The Nonlinear Effects of Transient and Stationary Eddies an the Winter Mean Circulation. Part I: Diagnostic Analysis

Abstract

The nonlinear effects due to transient eddies and stationary eddies are analysed for the large-scale winter mean circulation, based on the potential vorticity equation for the zonally asymmetric time-averaged quasi-geostrophic motions. Using the geopotential height for January 1963, the individual terms of the potential vorticity equation are evaluated. Throughout the troposphere the linear advections dominate the nonlinear which, however, are by no means negligible. At the mid-tropospheric level the transient eddy term is large north of 40°N. The distribution appears to be correlated negatively with the time-mean asymmetric potential vorticity, suggesting its dissipative role. On the other hand, the non-linear advection by stationary eddies has no clear correlation with the time-mean potential vorticity. In order to estimate the role of these nonlinear terms in maintaining the stationary geopotential field, the potential vorticity equation is solved by regarding these nonlinear terms as empirical forcing functions.

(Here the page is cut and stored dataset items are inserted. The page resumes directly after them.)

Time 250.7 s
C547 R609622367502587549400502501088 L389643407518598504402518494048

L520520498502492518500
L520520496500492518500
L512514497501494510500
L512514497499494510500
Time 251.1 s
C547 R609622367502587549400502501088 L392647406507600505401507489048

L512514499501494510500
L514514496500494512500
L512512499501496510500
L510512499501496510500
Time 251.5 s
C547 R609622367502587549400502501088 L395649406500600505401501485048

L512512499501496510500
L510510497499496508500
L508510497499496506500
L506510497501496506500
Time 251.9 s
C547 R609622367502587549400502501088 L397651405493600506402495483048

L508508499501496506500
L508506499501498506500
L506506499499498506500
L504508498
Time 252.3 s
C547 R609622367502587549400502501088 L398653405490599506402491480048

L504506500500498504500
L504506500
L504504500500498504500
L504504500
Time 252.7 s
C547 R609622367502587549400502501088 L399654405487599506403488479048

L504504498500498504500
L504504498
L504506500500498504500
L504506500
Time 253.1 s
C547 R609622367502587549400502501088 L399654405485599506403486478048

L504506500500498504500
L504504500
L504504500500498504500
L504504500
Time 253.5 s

An additional source was assumed as estimated from the residual of the potential vorticity equation to represent diabatic forcing. Mountain forcing was included in the lower boundary condition. A series of perturbation versus control experiments was run to determine the effect of the various apparent sources. The transient eddy source term appears to decrease the stationary geopotential as much as a few hundred meters at 500 mb. The nonlinear stationary eddy source generates geopotential perturbations which are comparable to the effect of transient eddies, but the correlation with the observed geopotential is highly irregular indicating no specific characteristics of the effects.